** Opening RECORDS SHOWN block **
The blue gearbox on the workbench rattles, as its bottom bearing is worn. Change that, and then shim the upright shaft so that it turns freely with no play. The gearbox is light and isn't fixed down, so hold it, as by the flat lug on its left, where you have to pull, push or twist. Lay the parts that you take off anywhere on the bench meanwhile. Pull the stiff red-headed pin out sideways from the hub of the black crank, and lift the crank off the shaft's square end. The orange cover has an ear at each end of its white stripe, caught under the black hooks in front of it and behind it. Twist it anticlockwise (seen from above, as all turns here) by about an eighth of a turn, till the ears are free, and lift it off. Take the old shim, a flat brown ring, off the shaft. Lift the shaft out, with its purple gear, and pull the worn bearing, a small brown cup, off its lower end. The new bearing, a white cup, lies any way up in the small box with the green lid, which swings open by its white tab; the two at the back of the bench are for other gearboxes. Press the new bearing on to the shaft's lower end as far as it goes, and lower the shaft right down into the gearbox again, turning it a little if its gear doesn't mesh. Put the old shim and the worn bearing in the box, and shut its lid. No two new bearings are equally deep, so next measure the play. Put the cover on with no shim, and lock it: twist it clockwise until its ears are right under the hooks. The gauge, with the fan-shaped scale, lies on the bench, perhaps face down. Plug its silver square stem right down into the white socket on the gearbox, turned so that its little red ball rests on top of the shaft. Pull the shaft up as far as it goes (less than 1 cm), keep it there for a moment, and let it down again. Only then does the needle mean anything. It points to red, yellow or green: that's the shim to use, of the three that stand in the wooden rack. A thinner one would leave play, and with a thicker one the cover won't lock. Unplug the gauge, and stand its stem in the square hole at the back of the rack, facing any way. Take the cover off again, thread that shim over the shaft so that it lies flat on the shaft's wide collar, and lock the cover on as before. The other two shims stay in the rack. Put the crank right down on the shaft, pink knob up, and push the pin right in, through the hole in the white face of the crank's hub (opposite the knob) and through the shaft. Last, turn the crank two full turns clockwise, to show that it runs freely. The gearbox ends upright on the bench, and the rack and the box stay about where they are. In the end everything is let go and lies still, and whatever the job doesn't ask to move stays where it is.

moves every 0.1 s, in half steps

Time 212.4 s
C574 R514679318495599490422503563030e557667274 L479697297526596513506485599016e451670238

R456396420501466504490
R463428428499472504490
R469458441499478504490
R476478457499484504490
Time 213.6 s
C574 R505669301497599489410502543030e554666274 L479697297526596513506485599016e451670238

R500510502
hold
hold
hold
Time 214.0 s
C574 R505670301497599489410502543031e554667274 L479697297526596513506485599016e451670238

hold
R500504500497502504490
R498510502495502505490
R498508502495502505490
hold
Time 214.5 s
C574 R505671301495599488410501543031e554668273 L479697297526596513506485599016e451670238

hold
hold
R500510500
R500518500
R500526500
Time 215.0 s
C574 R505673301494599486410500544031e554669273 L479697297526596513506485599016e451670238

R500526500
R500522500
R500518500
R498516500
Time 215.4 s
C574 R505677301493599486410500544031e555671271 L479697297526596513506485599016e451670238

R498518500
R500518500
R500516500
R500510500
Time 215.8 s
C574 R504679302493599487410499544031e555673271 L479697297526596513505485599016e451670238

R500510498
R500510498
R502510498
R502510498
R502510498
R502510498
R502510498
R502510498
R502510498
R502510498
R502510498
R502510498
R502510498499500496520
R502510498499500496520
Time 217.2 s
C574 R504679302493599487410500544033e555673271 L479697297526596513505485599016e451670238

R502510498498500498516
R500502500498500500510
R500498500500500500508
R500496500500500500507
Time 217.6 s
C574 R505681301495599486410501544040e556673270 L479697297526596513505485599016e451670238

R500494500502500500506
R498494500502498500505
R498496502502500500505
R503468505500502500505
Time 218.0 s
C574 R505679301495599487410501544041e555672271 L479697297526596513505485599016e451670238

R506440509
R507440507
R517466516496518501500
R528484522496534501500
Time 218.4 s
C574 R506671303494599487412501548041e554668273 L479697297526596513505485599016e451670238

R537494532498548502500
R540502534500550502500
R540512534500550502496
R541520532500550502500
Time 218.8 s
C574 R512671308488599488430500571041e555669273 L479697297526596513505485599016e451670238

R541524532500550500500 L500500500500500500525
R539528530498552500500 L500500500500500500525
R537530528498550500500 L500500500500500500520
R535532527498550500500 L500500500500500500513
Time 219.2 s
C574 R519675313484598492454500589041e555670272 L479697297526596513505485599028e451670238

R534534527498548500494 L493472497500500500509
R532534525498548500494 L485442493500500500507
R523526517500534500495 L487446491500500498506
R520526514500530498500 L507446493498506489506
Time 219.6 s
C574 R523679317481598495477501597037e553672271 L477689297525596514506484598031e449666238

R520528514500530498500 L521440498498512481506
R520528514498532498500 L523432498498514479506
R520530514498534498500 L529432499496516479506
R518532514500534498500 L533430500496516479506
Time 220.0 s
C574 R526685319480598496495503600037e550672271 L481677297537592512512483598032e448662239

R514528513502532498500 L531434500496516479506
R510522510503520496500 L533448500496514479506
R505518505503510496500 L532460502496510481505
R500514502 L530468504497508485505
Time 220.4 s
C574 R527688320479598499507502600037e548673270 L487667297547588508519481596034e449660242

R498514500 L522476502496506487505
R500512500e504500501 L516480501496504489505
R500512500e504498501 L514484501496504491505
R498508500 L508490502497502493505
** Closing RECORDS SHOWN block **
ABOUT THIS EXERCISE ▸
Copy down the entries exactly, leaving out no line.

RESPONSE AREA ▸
The blue gearbox on the workbench rattles, as its bottom bearing is worn. Change that, and then shim the upright shaft so that it turns freely with no play. The gearbox is light and isn't fixed down, so hold it, as by the flat lug on its left, where you have to pull, push or twist. Lay the parts that you take off anywhere on the bench meanwhile. Pull the stiff red-headed pin out sideways from the hub of the black crank, and lift the crank off the shaft's square end. The orange cover has an ear at each end of its white stripe, caught under the black hooks in front of it and behind it. Twist it anticlockwise (seen from above, as all turns here) by about an eighth of a turn, till the ears are free, and lift it off. Take the old shim, a flat brown ring, off the shaft. Lift the shaft out, with its purple gear, and pull the worn bearing, a small brown cup, off its lower end. The new bearing, a white cup, lies any way up in the small box with the green lid, which swings open by its white tab; the two at the back of the bench are for other gearboxes. Press the new bearing on to the shaft's lower end as far as it goes, and lower the shaft right down into the gearbox again, turning it a little if its gear doesn't mesh. Put the old shim and the worn bearing in the box, and shut its lid. No two new bearings are equally deep, so next measure the play. Put the cover on with no shim, and lock it: twist it clockwise until its ears are right under the hooks. The gauge, with the fan-shaped scale, lies on the bench, perhaps face down. Plug its silver square stem right down into the white socket on the gearbox, turned so that its little red ball rests on top of the shaft. Pull the shaft up as far as it goes (less than 1 cm), keep it there for a moment, and let it down again. Only then does the needle mean anything. It points to red, yellow or green: that's the shim to use, of the three that stand in the wooden rack. A thinner one would leave play, and with a thicker one the cover won't lock. Unplug the gauge, and stand its stem in the square hole at the back of the rack, facing any way. Take the cover off again, thread that shim over the shaft so that it lies flat on the shaft's wide collar, and lock the cover on as before. The other two shims stay in the rack. Put the crank right down on the shaft, pink knob up, and push the pin right in, through the hole in the white face of the crank's hub (opposite the knob) and through the shaft. Last, turn the crank two full turns clockwise, to show that it runs freely. The gearbox ends upright on the bench, and the rack and the box stay about where they are. In the end everything is let go and lies still, and whatever the job doesn't ask to move stays where it is.

moves every 0.1 s, in half steps

Time 212.4 s
C574 R514679318495599490422503563030e557667274 L479697297526596513506485599016e451670238

R456396420501466504490
R463428428499472504490
R469458441499478504490
R476478457499484504490
Time 213.6 s
C574 R505669301497599489410502543030e554666274 L479697297526596513506485599016e451670238

R500510502
hold
hold
hold
Time 214.0 s
C574 R505670301497599489410502543031e554667274 L479697297526596513506485599016e451670238

hold
R500504500497502504490
R498510502495502505490
R498508502495502505490
hold
Time 214.5 s
C574 R505671301495599488410501543031e554668273 L479697297526596513506485599016e451670238

hold
hold
R500510500
R500518500
R500526500
Time 215.0 s
C574 R505673301494599486410500544031e554669273 L479697297526596513506485599016e451670238

R500526500
R500522500
R500518500
R498516500
Time 215.4 s
C574 R505677301493599486410500544031e555671271 L479697297526596513506485599016e451670238

R498518500
R500518500
R500516500
R500510500
Time 215.8 s
C574 R504679302493599487410499544031e555673271 L479697297526596513505485599016e451670238

R500510498
R500510498
R502510498
R502510498
R502510498
R502510498
R502510498
R502510498
R502510498
R502510498
R502510498
R502510498
R502510498499500496520
R502510498499500496520
Time 217.2 s
C574 R504679302493599487410500544033e555673271 L479697297526596513505485599016e451670238

R502510498498500498516
R500502500498500500510
R500498500500500500508
R500496500500500500507
Time 217.6 s
C574 R505681301495599486410501544040e556673270 L479697297526596513505485599016e451670238

R500494500502500500506
R498494500502498500505
R498496502502500500505
R503468505500502500505
Time 218.0 s
C574 R505679301495599487410501544041e555672271 L479697297526596513505485599016e451670238

R506440509
R507440507
R517466516496518501500
R528484522496534501500
Time 218.4 s
C574 R506671303494599487412501548041e554668273 L479697297526596513505485599016e451670238

R537494532498548502500
R540502534500550502500
R540512534500550502496
R541520532500550502500
Time 218.8 s
C574 R512671308488599488430500571041e555669273 L479697297526596513505485599016e451670238

R541524532500550500500 L500500500500500500525
R539528530498552500500 L500500500500500500525
R537530528498550500500 L500500500500500500520
R535532527498550500500 L500500500500500500513
Time 219.2 s
C574 R519675313484598492454500589041e555670272 L479697297526596513505485599028e451670238

R534534527498548500494 L493472497500500500509
R532534525498548500494 L485442493500500500507
R523526517500534500495 L487446491500500498506
R520526514500530498500 L507446493498506489506
Time 219.6 s
C574 R523679317481598495477501597037e553672271 L477689297525596514506484598031e449666238

R520528514500530498500 L521440498498512481506
R520528514498532498500 L523432498498514479506
R520530514498534498500 L529432499496516479506
R518532514500534498500 L533430500496516479506
Time 220.0 s
C574 R526685319480598496495503600037e550672271 L481677297537592512512483598032e448662239

R514528513502532498500 L531434500496516479506
R510522510503520496500 L533448500496514479506
R505518505503510496500 L532460502496510481505
R500514502 L530468504497508485505
Time 220.4 s
C574 R527688320479598499507502600037e548673270 L487667297547588508519481596034e449660242

R498514500 L522476502496506487505
R500512500e504500501 L516480501496504489505
R500512500e504498501 L514484501496504491505
R498508500 L508490502497502493505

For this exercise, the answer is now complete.